Okay. Now that I’ve gotten that out of my system, let’s get started.
Of all of the various music that I’ve been fortunate enough to receive for consideration in this feature, William Andrew’s EP, PreTragedy — A Narration, has for a while now been the one that has attracted both my attention and my admiration. Beautifully crafted and performed, PreTragedy is a four-song narration that treats each song as a chapter in the story of a person that is drifting in and out of consciousness while struggling with the way we deal with death.

Speaking as someone who has lost both of his parents within the past five years, the notion of someone having to struggle and come to terms with death and how it affects all of us left alive in its wake, is one that I connected with immediately.
Wanting to know more about the EP, and about William himself, I found myself asking him if he’d be willing to answer a few of my questions. Thankfully, he said yes, and saved me from having to grovel.
Here, then, is my interview with William Andrew:
On your myspace page you describe your EP, PreTragedy: A Narration, as being chapters of a story that deal with the way someone, either consciously or not, deals with death. Speaking as someone who’s recently lost someone very close to them, it has me wondering whether or not the EP is coming from a place of personal experience or not?

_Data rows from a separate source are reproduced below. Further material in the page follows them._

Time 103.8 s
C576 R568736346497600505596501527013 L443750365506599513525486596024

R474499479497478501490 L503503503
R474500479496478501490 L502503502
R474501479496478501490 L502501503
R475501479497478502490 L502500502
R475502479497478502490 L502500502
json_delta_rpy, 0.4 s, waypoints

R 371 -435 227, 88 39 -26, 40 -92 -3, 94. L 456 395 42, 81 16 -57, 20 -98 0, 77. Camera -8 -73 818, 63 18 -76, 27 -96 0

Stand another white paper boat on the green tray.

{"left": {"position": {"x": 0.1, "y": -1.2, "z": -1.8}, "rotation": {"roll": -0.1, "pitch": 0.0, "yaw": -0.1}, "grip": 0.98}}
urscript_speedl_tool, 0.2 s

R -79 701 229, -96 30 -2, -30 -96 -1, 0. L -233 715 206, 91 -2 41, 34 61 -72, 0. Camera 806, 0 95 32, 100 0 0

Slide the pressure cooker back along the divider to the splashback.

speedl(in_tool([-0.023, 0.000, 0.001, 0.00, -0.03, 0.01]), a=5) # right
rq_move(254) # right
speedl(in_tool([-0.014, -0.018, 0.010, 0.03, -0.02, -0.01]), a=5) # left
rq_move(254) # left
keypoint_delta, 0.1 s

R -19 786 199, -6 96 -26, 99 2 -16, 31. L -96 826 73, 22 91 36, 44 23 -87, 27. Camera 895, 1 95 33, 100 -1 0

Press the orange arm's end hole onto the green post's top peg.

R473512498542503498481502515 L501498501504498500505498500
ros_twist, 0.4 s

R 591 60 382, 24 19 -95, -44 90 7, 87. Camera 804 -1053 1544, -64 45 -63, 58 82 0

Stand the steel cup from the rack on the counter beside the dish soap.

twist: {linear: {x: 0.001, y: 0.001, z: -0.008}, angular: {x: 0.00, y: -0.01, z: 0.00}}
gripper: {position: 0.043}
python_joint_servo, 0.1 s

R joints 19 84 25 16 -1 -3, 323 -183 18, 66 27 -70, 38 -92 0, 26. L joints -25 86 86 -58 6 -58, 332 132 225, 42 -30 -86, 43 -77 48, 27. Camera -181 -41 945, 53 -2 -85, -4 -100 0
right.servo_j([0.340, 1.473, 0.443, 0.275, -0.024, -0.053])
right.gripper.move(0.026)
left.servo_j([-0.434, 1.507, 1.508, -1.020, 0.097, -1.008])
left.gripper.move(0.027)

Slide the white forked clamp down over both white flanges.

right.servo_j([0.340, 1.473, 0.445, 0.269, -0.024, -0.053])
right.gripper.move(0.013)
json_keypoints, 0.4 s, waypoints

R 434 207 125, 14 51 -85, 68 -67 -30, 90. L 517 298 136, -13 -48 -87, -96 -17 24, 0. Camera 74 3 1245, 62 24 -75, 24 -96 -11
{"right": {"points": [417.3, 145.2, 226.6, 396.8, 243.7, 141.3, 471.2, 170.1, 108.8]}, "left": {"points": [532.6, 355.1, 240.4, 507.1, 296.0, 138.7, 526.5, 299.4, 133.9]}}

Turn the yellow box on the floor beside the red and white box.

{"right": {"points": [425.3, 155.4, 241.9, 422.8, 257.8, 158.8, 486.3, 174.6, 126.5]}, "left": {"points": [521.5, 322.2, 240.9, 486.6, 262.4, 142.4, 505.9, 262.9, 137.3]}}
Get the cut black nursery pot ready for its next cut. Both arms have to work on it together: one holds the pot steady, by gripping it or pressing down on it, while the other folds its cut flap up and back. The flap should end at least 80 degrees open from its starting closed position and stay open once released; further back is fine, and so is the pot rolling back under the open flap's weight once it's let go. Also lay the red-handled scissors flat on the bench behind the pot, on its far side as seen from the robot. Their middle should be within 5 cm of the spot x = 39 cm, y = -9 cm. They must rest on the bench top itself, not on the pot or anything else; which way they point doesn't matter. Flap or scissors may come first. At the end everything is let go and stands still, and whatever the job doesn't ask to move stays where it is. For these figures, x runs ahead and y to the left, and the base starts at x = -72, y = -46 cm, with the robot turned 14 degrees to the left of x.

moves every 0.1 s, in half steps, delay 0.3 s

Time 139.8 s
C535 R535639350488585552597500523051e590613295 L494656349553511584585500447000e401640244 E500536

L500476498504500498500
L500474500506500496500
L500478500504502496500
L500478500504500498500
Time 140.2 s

Honestly, its not coming from a personal experience. I wanted to explore death and follow its aftermath. On the other hand I found many of the needed emotions and struggles that helped make this in the disappearance of a whole side of my family after my father decided to continue to follow his dreams. It was sad to watch them "die" in our lives and almost haunt us with the knowledge that they are still here. It was in this that I gathered emotion.